Ademais, ainda se confunde avaliar com a possibilidade de medir a quantidade de conhecimentos adquiridos pelos alunos e alunas, considerando o que foi ensinado pelo professor ou professora, isto é, de acordo com Maria Teresa Esteban em "Pedagogia de Projetos: entrelaçando o ensinar, o aprender e o avaliar à democratização do cotidiano escolar" (2004), "a avaliação do desempenho escolar, como resultado do exame que o professor ou professora realizada sobre o aluno ou aluna, ainda é predominante" (p. 86).
Outro aspecto da avaliação que o educador deve ter clareza diz respeito à distinção entre medir e avaliar. Ao se medir um fenômeno por meio de escala, provas, testes, classificação ou categorização, apenas leva-se em consideração dados sobre uma grandeza do fenômeno. Avaliar é mais do que isso, pois implica em se utilizar dessas medidas para se construir o significado dessas grandezas em relação ao que está sendo analisado quando considerado como um todo, em suas relações com outros fenômenos, suas características historicamente consideradas, o contexto de sua manifestação, dentro dos objetivos e metas definidos para o processo de avaliação, considerando os valores sociais envolvidos. A partir dessa definição do ato de avaliar, pode-se concluir que a questão metodológica da avaliação deve ser tratada com pluralidade e maior flexibilidade a fim de contemplar as peculiaridades existentes no cotidiano escolar.

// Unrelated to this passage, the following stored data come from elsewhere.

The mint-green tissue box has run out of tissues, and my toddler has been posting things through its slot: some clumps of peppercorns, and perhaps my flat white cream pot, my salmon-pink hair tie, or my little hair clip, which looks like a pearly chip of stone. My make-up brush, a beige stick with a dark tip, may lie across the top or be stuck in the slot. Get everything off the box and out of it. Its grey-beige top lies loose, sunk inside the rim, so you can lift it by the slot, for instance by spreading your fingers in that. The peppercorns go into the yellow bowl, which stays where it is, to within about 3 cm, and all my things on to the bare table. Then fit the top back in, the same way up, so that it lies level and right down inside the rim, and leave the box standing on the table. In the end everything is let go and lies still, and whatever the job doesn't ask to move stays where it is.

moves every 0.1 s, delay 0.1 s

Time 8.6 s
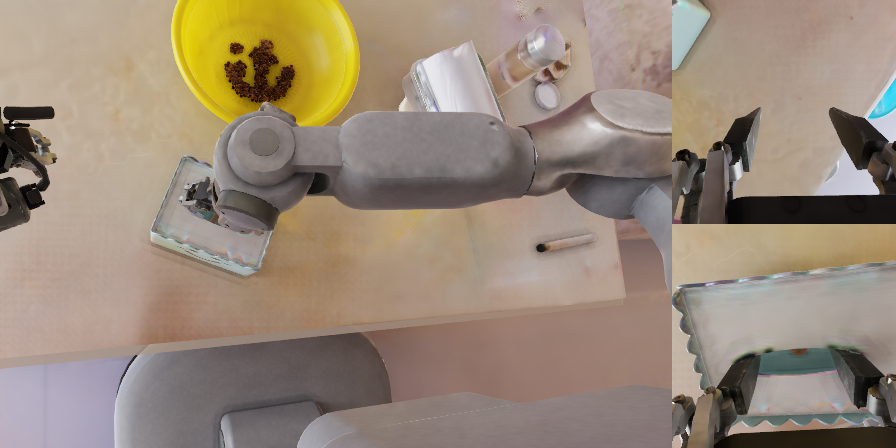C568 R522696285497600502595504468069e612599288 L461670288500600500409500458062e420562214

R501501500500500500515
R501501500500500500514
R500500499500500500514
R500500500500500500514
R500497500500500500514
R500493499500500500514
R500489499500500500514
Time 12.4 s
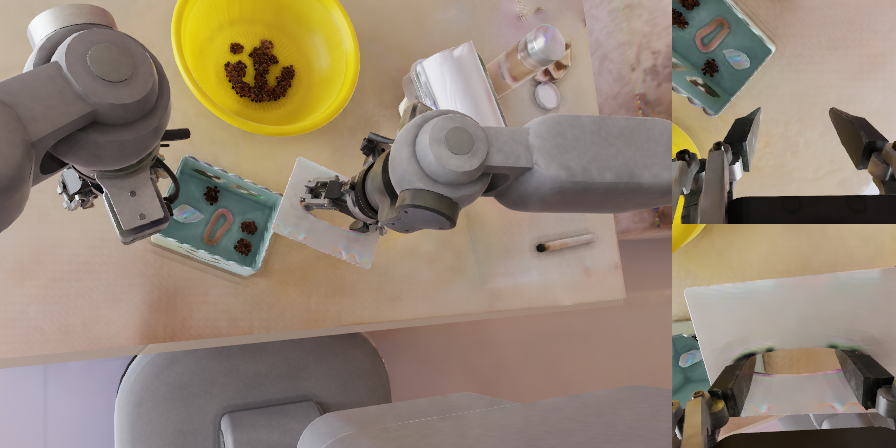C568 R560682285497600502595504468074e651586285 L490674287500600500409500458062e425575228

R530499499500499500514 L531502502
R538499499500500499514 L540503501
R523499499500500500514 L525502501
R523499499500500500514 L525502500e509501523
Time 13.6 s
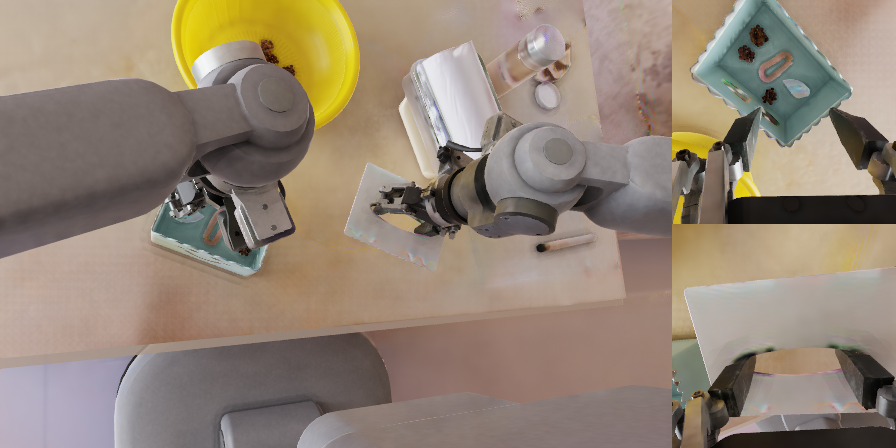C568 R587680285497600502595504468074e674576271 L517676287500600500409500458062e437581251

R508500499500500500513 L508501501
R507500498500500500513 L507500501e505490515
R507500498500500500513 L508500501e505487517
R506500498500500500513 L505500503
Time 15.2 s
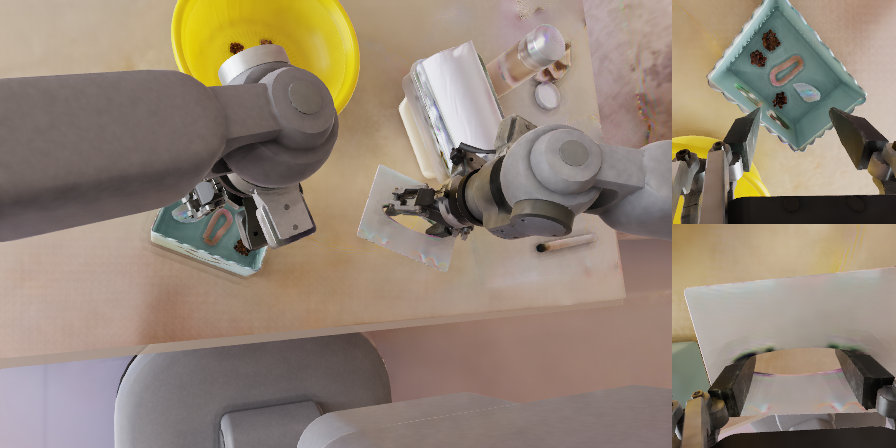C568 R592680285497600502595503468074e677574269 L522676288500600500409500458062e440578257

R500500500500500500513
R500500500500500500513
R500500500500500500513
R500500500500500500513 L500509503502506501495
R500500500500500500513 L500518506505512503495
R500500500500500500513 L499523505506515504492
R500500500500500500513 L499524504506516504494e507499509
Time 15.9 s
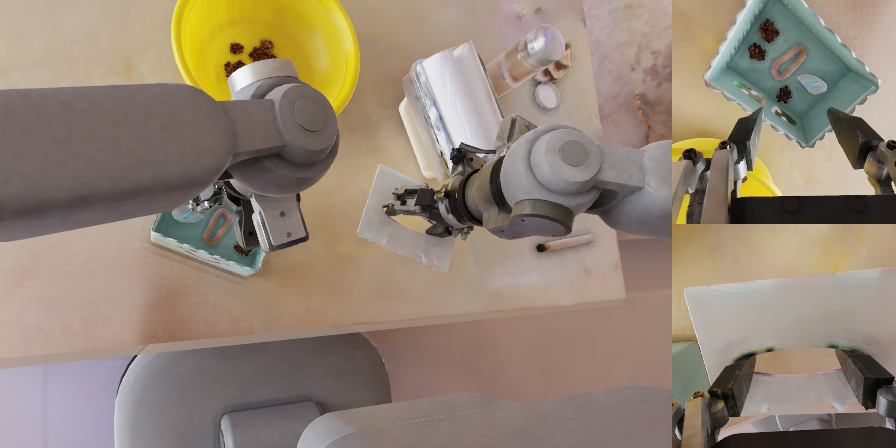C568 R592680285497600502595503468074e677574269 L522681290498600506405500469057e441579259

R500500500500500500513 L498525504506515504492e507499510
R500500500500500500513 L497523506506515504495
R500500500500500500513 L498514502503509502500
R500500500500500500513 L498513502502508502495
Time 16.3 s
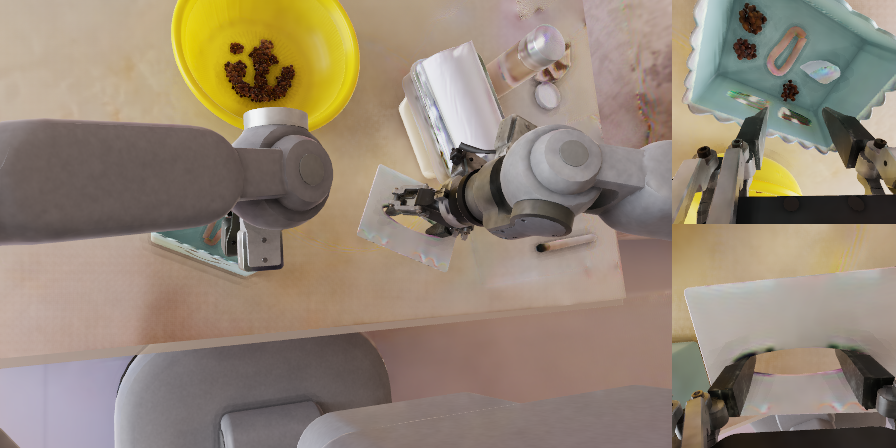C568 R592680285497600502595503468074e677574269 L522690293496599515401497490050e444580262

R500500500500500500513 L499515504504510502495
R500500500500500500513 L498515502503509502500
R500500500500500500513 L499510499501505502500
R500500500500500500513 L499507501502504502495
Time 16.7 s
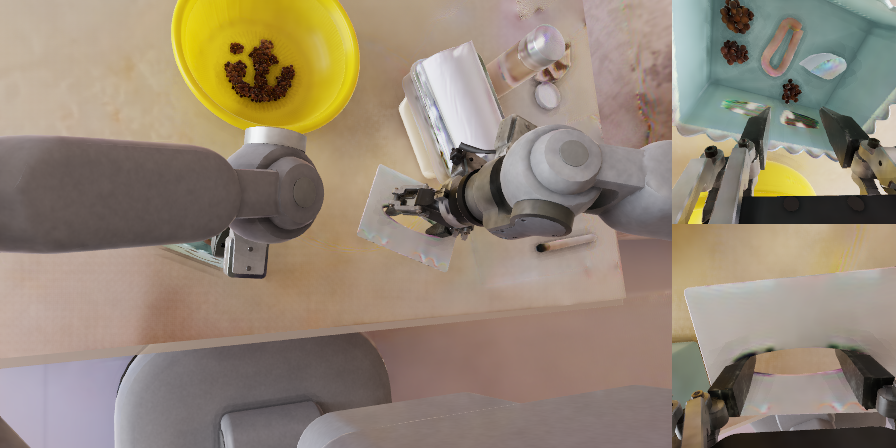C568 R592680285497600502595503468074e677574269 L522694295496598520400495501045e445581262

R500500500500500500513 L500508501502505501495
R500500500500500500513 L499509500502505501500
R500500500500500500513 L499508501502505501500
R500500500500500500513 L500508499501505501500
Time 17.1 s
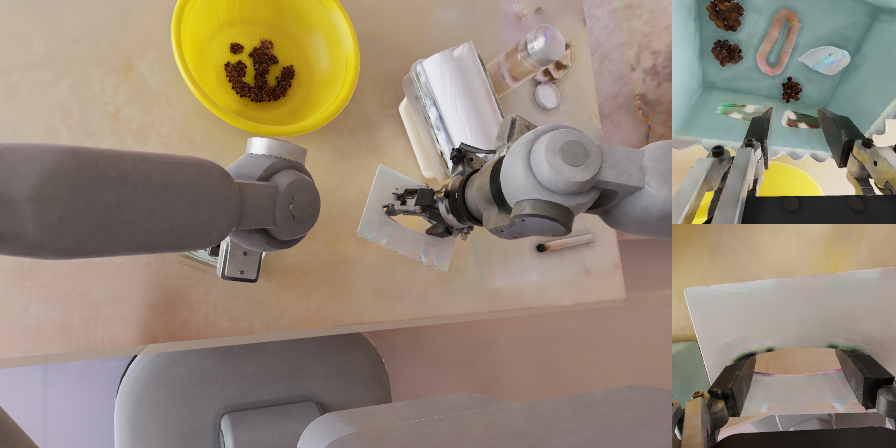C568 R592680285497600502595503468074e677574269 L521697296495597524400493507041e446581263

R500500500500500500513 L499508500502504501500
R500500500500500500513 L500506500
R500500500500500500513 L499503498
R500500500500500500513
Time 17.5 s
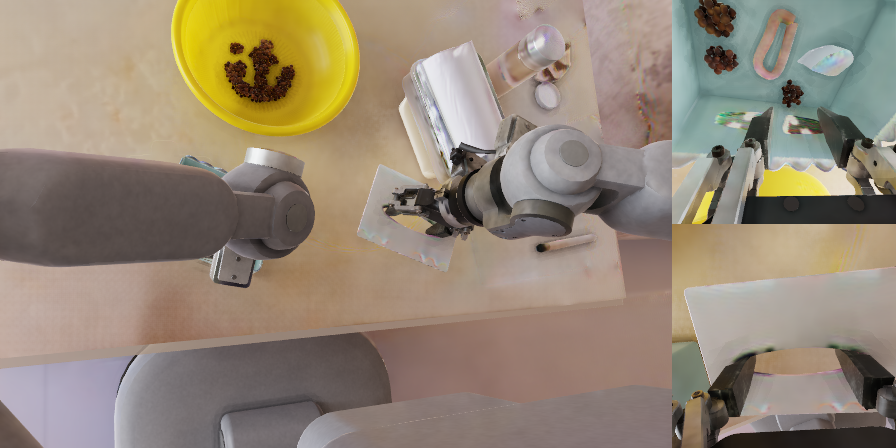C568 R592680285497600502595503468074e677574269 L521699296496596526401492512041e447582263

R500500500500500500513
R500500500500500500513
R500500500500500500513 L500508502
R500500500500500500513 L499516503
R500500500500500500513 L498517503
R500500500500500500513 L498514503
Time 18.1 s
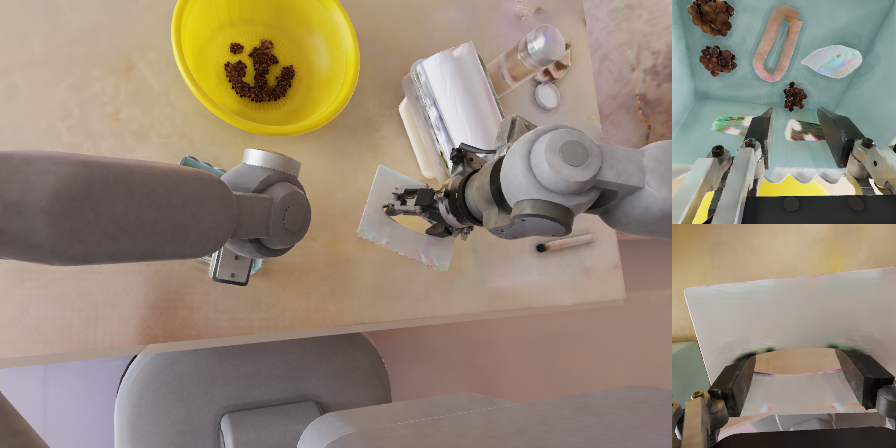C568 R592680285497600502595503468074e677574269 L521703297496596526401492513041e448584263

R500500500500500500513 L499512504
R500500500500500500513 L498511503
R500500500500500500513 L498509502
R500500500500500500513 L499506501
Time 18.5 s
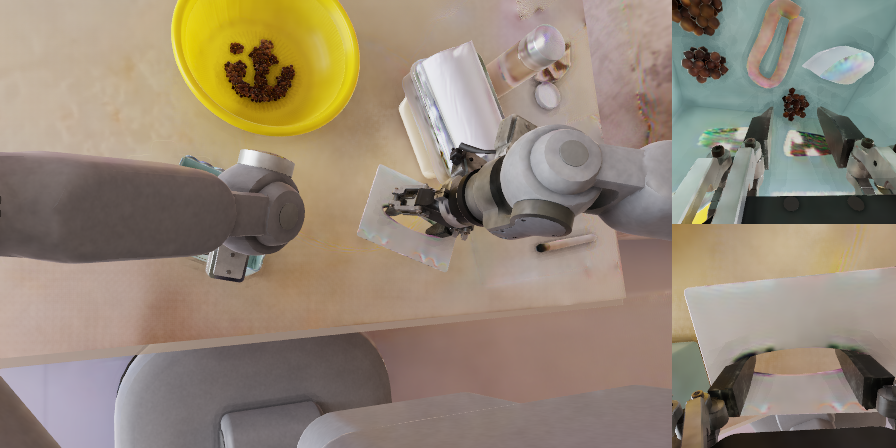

Finalmente, é fundamental também uma reflexão e mudança na cultura escolar de uso da avaliação como mecanismo de classificação dos alunos e das alunas em capaz/incapaz, forte/fraco, bom/mau, etc. Esse tipo de classificação apenas estimula a reprodução de um círculo vicioso de baixa-estima, desestímulo do aprendizado, evasão escolar, intensificação das desigualdades e exclusão social. Afinal, a escola não pode ser um ambiente propagador de uma lógica histórica excludente ainda dominante na sociedade brasileira.
Referências:
ESTEBAN, Maria Teresa. Pedagogia de Projetos: entrelaçando o ensinar, o aprender e o avaliar à democratização do cotidiano escolar. In: SILVA, J. F.; HOFFMANN, J.; ESTEBAN, M. T. (Org.). Práticas avaliativas e aprendizagens significativas: em diferentes áreas do currículo. 3.ed. Porto Alegre: Mediação, 2004, p. 81-92.
_________. O que sabe quem erra? Reflexões sobre a avaliação e fracasso escolar. Rio de Janeiro: DP&A, 2001.